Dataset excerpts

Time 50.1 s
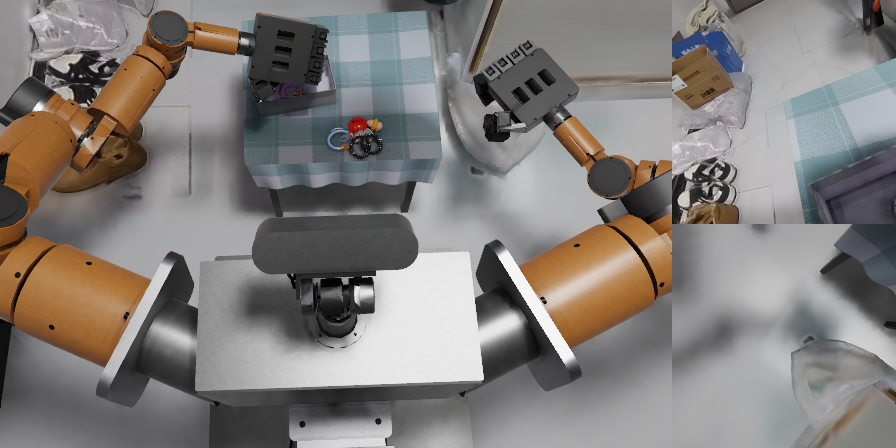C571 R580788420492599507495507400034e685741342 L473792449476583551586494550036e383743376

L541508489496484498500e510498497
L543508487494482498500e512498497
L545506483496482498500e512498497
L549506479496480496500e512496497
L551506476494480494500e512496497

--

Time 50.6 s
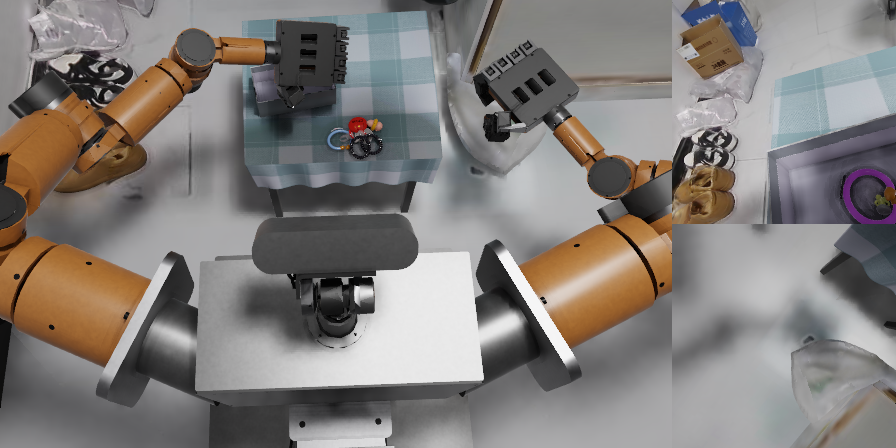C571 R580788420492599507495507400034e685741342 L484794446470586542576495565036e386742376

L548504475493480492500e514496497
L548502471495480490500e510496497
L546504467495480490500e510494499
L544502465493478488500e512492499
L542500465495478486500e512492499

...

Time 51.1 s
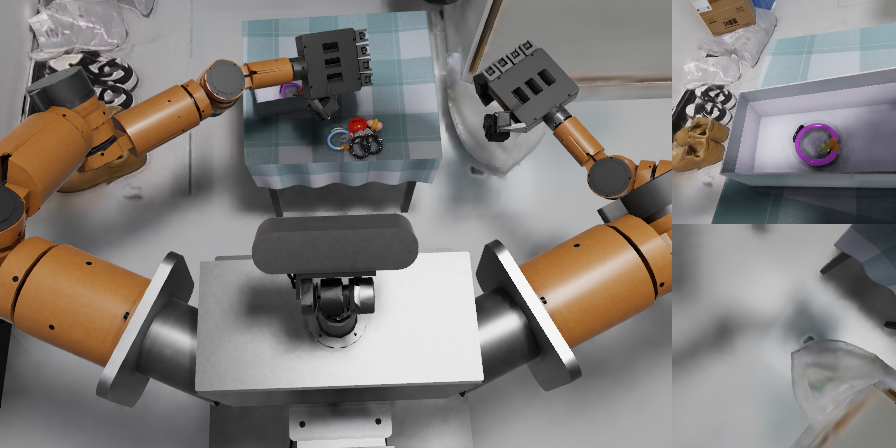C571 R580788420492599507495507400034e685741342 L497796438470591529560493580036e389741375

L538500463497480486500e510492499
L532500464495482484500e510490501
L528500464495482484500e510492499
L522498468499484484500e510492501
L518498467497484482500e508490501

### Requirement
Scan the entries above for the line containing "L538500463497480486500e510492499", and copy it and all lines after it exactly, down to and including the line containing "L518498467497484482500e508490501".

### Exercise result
L538500463497480486500e510492499
L532500464495482484500e510490501
L528500464495482484500e510492499
L522498468499484484500e510492501
L518498467497484482500e508490501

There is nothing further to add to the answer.